Gaborro opens by mentioning a 1967 U.S. Supreme Court decision that legalized interracial marriages…which has nothing to do with what Loida's book is about! She writes movingly of having married her "soulmate," but it appears Gaborro's main takeaway is that Loida exchanged vows with an African American.

Making one question his impartiality and objectivity, Gaborro immediately takes Loida to task for "boastfully" mentioning some of the material possessions she and her Black husband were able to enjoy. Which is odd, because if you're writing your autobiography and have been fortunate enough to own a private jet and luxurious homes in Manhattan and Paris, wouldn't readers like to know?

It seems Allen Gaborro had an ax to grind when he reviewed Loida's book. Because Gaborro makes no mention of Loida's philanthropy, her bid to become a nun, her activism, her successful stewardship of a $2-billion multinational corporation, her Philippine upbringing, her lifelong devotion to Catholicism, her incapacitating depression following the death of her spouse, etc.

Gaborro never set out to write a fair and balanced critique of “Why Should Guys Have All the Fun?” and it shows.
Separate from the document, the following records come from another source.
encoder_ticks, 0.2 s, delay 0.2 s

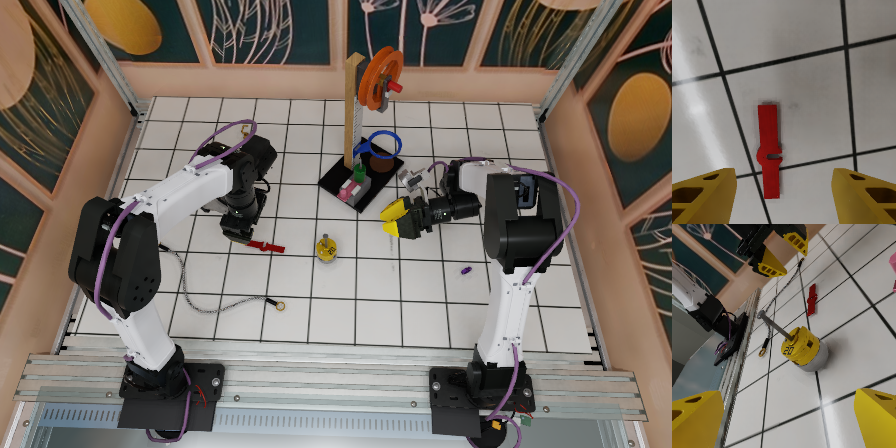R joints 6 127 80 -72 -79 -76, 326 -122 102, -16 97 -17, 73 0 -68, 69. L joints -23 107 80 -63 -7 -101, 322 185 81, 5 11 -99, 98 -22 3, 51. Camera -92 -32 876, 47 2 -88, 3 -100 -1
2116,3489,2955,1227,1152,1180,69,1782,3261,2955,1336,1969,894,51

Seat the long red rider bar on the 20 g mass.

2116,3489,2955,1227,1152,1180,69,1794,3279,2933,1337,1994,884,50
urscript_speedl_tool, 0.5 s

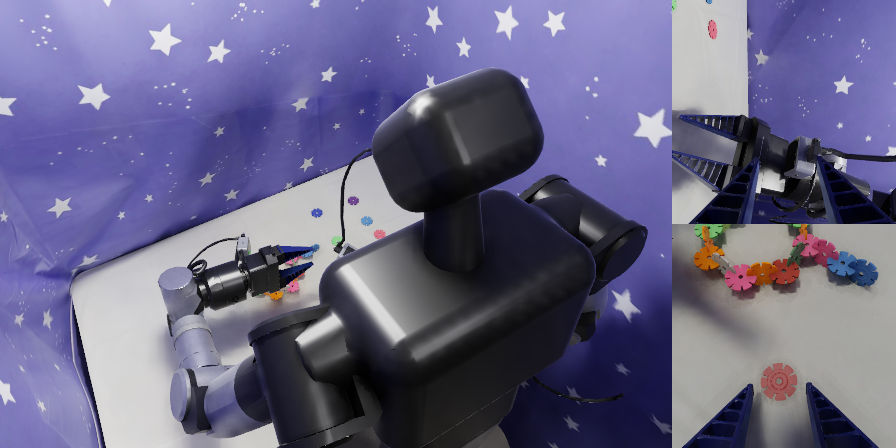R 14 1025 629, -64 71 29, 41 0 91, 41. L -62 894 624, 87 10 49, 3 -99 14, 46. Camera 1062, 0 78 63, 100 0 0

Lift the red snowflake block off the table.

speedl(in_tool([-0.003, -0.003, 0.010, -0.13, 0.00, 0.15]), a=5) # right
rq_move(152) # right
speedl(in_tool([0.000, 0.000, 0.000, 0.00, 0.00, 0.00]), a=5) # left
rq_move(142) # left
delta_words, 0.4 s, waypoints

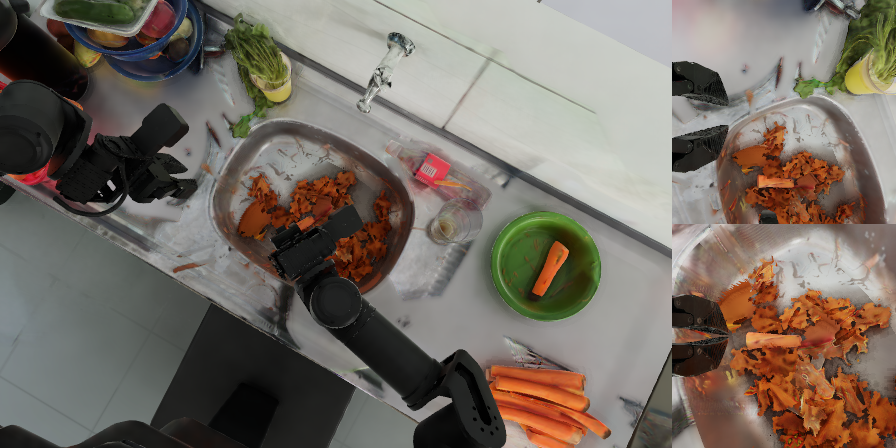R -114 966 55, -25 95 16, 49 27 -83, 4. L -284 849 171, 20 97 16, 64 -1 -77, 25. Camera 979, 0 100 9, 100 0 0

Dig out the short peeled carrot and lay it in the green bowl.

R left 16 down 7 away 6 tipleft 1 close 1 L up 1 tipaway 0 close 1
Which did The FilAm news readers a huge disservice.

Blair Walker

| Gaborro’s response

I write this in response to Blair S. Walker’s misconstrual of my review of Loida Nicolas Lewis’s memoir “Why Should Guys Have All the Fun?” of which Walker is a co-author.

For starters, Walker is incredulous as to my reference to the 1967 U.S. Supreme Court ruling that would legalize interracial marriages. He contends that it was irrelevant to the memoir. I used the ruling

I would ask Walker that without the ruling, would that not have had a significantly obstructionist effect on Loida’s and Reginald’s future marriage plans, especially fated to be as they were in a time when interracial relationships were not widely accepted by society?

Walker also seems to suggest that I fixated on the interracial makeup of Loida’s and Reginald’s marriage as if to efface the evident love and affection they had for one another. I focused on their marriage’s mixed-race component in light of the prejudiced social ethos they had to navigate. I wanted to impress upon the reader the conscientious self-awareness, the courageous freedom of choice, and the compelling narrative of how the Lewises persevered and prospered as a devoted couple in overcoming the adversity of racial attitudes.

Walker comes down on my taking some exception to Loida’s expressed gratification about her and Reginald’s lavish holdings and assets. There is no law preventing rich people from talking about their possessions. It’s just that in a world where crushing poverty is stopping millions of lives in their tracks, it can be argued that more consideration should be given by the privileged when they publicly convey their success, book deal or no book deal.

Having said that, I qualified Loida’s “boasting” as “subconscious” and without artifice. To be sure, she is no Imelda Marcos. We can chalk up Loida’s articulations of fulfillment to human nature. Unfortunately, this thought goes over Blair Walker’s head.

Finally, Walker declares I have an “ax to grind” in not including Loida’s other achievements and life experiences in my review. I had to leave out aspects of Loida’s life due to space limitations. To include even some of them would have meant editing out my criticisms which would have rendered my review into the immaculate appraisal that Walker was hoping for and probably expecting as an overconfident co-author.